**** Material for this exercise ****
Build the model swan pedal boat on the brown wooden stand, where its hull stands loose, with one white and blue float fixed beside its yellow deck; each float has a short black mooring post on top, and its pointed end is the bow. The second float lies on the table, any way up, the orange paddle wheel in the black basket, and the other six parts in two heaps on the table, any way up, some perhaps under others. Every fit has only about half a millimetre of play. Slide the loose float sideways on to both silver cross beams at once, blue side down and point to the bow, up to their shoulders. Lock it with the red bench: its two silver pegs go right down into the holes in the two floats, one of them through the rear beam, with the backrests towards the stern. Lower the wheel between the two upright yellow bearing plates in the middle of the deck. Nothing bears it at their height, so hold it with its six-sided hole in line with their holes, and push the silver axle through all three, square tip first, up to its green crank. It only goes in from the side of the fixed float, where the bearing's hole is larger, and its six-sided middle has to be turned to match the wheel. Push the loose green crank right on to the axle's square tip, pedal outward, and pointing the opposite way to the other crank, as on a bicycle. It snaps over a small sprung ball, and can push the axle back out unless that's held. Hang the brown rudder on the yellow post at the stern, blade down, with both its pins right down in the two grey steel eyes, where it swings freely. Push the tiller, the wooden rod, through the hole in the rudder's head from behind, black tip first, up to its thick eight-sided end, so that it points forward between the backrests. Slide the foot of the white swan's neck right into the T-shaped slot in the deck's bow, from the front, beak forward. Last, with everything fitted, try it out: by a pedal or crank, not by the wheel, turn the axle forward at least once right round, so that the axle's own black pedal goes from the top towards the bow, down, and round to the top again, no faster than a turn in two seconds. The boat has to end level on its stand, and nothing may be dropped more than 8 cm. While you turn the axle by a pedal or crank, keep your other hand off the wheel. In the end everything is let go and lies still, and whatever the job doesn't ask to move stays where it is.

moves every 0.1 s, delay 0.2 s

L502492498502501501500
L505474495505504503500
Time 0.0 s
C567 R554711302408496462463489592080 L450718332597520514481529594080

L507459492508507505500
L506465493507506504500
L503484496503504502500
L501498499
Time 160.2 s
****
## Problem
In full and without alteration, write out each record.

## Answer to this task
Build the model swan pedal boat on the brown wooden stand, where its hull stands loose, with one white and blue float fixed beside its yellow deck; each float has a short black mooring post on top, and its pointed end is the bow. The second float lies on the table, any way up, the orange paddle wheel in the black basket, and the other six parts in two heaps on the table, any way up, some perhaps under others. Every fit has only about half a millimetre of play. Slide the loose float sideways on to both silver cross beams at once, blue side down and point to the bow, up to their shoulders. Lock it with the red bench: its two silver pegs go right down into the holes in the two floats, one of them through the rear beam, with the backrests towards the stern. Lower the wheel between the two upright yellow bearing plates in the middle of the deck. Nothing bears it at their height, so hold it with its six-sided hole in line with their holes, and push the silver axle through all three, square tip first, up to its green crank. It only goes in from the side of the fixed float, where the bearing's hole is larger, and its six-sided middle has to be turned to match the wheel. Push the loose green crank right on to the axle's square tip, pedal outward, and pointing the opposite way to the other crank, as on a bicycle. It snaps over a small sprung ball, and can push the axle back out unless that's held. Hang the brown rudder on the yellow post at the stern, blade down, with both its pins right down in the two grey steel eyes, where it swings freely. Push the tiller, the wooden rod, through the hole in the rudder's head from behind, black tip first, up to its thick eight-sided end, so that it points forward between the backrests. Slide the foot of the white swan's neck right into the T-shaped slot in the deck's bow, from the front, beak forward. Last, with everything fitted, try it out: by a pedal or crank, not by the wheel, turn the axle forward at least once right round, so that the axle's own black pedal goes from the top towards the bow, down, and round to the top again, no faster than a turn in two seconds. The boat has to end level on its stand, and nothing may be dropped more than 8 cm. While you turn the axle by a pedal or crank, keep your other hand off the wheel. In the end everything is let go and lies still, and whatever the job doesn't ask to move stays where it is.

moves every 0.1 s, delay 0.2 s

L502492498502501501500
L505474495505504503500
Time 0.0 s
C567 R554711302408496462463489592080 L450718332597520514481529594080

L507459492508507505500
L506465493507506504500
L503484496503504502500
L501498499
Time 160.2 s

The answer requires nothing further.